February 25, 2016
By Kristin Noll-Marsh
West Allis, WI — Last week, news came through social media that West Allis was considering two ordinances regarding vape shops and vaping. At first, both proposed ordinances seemed relatively benign. One required vape shops to carry a license at the cost of $100 per annum. The other appeared to only prohibit the use of vapor products on West Allis school grounds. However, after the language was reviewed by WSAC, it was determined that the latter actually banned vaping in all places smoking is currently prohibited by state law, including school grounds and vape shops. This was accomplished by adding language to the existing ordinance that redefined “smoking” to include the use of all vapor products. WSAC also discovered that the February 23rd West Allis Licensing & Health Committee meeting was receiving a presentation by Sue Marten, the Coalition Coordinator for Tobacco-Free Suburban Milwaukee & Ozaukee Counties and the Wisconsin Tobacco Prevention and Control Program.
Jim Cottrill, owner of Vape 108 in West Allis, was preparing for a 10-day trip to warmer weather when he heard the news. “I dropped everything,” said Mr. Cottrill. Instead, he got online and on the phone to discover when the meeting was and whether or not the Committee would be allowing public comments. Then he took the information he had gathered to vape groups on Facebook, encouraging other shop owners to attend the meeting and customers to call or write their Aldermen.
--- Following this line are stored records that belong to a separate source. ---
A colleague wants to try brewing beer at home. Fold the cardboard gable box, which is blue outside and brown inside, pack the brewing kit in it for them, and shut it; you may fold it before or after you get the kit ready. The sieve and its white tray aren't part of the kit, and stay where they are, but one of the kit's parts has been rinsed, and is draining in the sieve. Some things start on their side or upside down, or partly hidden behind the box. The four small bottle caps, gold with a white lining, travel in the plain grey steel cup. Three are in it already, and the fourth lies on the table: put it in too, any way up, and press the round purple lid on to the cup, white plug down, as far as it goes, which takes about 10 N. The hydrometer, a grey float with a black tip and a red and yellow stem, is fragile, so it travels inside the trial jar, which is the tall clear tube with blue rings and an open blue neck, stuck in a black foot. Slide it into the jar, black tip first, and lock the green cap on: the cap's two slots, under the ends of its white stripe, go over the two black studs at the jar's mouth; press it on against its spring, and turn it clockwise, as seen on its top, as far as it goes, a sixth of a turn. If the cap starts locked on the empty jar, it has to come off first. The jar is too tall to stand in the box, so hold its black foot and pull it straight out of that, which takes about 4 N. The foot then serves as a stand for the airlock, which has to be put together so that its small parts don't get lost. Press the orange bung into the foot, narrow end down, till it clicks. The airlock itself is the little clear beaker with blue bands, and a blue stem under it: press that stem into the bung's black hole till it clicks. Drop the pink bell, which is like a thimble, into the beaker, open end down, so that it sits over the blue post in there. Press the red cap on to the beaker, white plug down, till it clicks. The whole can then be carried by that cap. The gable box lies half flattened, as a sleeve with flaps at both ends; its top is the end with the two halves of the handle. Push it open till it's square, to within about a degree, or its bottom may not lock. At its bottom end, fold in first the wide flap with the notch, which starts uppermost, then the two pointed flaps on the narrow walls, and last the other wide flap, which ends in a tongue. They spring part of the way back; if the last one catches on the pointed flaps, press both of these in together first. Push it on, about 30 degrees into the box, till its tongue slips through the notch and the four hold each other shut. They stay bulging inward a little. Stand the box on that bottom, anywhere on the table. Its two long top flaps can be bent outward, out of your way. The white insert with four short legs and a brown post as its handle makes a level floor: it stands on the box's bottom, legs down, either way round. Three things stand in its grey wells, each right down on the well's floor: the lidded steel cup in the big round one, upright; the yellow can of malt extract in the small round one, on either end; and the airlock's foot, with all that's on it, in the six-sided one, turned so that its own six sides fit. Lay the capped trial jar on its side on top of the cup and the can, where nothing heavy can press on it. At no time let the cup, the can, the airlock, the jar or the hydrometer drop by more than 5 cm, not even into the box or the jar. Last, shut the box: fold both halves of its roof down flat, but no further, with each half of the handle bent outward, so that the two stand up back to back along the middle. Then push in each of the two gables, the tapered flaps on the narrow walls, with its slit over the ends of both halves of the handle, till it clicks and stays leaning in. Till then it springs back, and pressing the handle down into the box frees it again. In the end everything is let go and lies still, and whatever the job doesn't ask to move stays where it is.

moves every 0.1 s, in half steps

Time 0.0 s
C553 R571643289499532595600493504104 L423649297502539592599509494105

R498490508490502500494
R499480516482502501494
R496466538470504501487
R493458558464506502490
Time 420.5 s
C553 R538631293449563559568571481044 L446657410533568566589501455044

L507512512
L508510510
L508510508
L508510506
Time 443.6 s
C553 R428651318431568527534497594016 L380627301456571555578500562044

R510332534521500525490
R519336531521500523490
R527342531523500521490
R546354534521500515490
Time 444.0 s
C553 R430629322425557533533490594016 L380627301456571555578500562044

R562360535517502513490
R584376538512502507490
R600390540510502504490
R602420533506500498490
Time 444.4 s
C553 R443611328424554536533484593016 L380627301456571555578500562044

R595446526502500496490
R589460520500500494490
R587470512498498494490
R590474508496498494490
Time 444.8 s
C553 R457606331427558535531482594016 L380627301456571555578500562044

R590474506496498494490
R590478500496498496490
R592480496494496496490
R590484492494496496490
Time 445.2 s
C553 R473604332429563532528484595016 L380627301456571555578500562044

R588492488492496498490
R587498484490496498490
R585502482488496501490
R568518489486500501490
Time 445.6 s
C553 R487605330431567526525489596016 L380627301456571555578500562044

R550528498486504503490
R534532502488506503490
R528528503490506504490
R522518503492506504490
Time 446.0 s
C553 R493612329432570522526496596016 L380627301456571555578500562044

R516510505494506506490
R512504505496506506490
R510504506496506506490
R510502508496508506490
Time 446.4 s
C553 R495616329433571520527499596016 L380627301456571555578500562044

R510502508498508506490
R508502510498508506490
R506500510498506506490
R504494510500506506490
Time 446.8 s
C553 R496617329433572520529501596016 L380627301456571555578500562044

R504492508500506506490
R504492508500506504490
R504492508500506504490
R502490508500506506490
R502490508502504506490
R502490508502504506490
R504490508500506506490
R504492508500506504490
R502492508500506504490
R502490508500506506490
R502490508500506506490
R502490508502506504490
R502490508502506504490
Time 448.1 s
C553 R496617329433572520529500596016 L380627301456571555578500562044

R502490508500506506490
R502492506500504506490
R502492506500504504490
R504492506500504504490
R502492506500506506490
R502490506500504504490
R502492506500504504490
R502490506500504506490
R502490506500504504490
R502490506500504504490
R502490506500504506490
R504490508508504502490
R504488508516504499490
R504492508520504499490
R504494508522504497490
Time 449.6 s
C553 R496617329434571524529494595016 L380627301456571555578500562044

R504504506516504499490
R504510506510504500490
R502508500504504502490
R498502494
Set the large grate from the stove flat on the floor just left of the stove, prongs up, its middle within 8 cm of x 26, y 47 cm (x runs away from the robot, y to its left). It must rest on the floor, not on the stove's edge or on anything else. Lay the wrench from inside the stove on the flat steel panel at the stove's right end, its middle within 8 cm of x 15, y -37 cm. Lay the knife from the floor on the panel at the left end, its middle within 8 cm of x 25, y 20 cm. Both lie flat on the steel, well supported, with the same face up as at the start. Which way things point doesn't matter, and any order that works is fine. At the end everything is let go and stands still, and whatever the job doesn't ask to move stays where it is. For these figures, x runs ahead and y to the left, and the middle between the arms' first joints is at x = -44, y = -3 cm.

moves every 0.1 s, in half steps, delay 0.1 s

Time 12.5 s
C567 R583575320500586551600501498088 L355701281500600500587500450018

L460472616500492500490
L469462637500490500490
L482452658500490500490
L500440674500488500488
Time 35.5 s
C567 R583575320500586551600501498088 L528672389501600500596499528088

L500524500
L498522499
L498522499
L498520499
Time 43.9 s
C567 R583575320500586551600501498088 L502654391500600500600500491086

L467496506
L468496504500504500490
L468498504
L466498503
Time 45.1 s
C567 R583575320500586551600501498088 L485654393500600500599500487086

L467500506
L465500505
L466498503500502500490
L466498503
After speaking to the Committee Chair, he (and only he) was given permission to address the Committee for just five minutes at the meeting, following Ms. Marten’s presentation. “He clearly stated to me that there would not be any opportunity for us to be involved in any type of debate and that it would be opened at a later meeting,” Cottrill told WSAC. However, he was disappointed when he found himself completely alone at the meeting Tuesday night. “I was severely saddened to see that no other owners felt this important enough to take time out of their busy lives,” he said.
The meeting itself turned out to be more than he expected. “After [Marten] did a Power Point presentation that spoke of all the dangers of vaping, she handed out e-cigarettes that appeared to be cheap devices from gas stations and a Vuse [the electronic cigarette made by RJ Reynolds.] As she handed them out, she warned the Committee to be sure to wash their hands after touching them, because ‘they are extremely toxic’,” said an incredulous Cottrill. At that point, Cottrill reported that everyone at the Committee table was wide-eyed and seemed to be in agreement that something had to be done.
Then came Cottrill’s five minutes.
He spoke from the heart and from his viewpoint as a shop owner. “I told them that I hadn’t experienced anything like [Marten] had said. I’ve had so many customers who have quit smoking because of vaping and thank me.”
Cottrill also pointed out that prohibiting vaping in vape shops, which is what he sells, would be like prohibiting drinking in a tavern. He told them that vape shops need to allow vaping and the shops in West Allis would be forced to move outside of the city, taking their business and customers with them.
At that point, Cottrill’s five minutes were up, but to his surprise, the Committee members started asking him questions. “After that, only one Committee member still supported the ordinances, but only if vape shops were exempted from the indoor ban. The others stated that they were not convinced by the studies that she had given them and said that businesses should be able to decide whether or not to allow vaping in their establishment, not the government. One even said he didn’t want to make it harder for smokers to quit. Then they put both ordinances on hold until the other six Aldermen can see the data.”
While this may only be a temporary stay, Cottrill is convinced that it would have moved forward that night, had he not been there to speak up. “The way they were acting after her presentation, they looked convinced [that the measures were reasonable] until I talked to them,” he said.
As far as we’re concerned. by stepping up and showing that one voice can make a difference, Mr. Cottrill deserves the gratitude of the vaping community in West Allis. Hopefully, other vape shop owners and their customers will follow his example in the future.
WSAC will continue to monitor the situation in West Allis and issue a Call to Action alert should these ordinances be placed on a future agenda.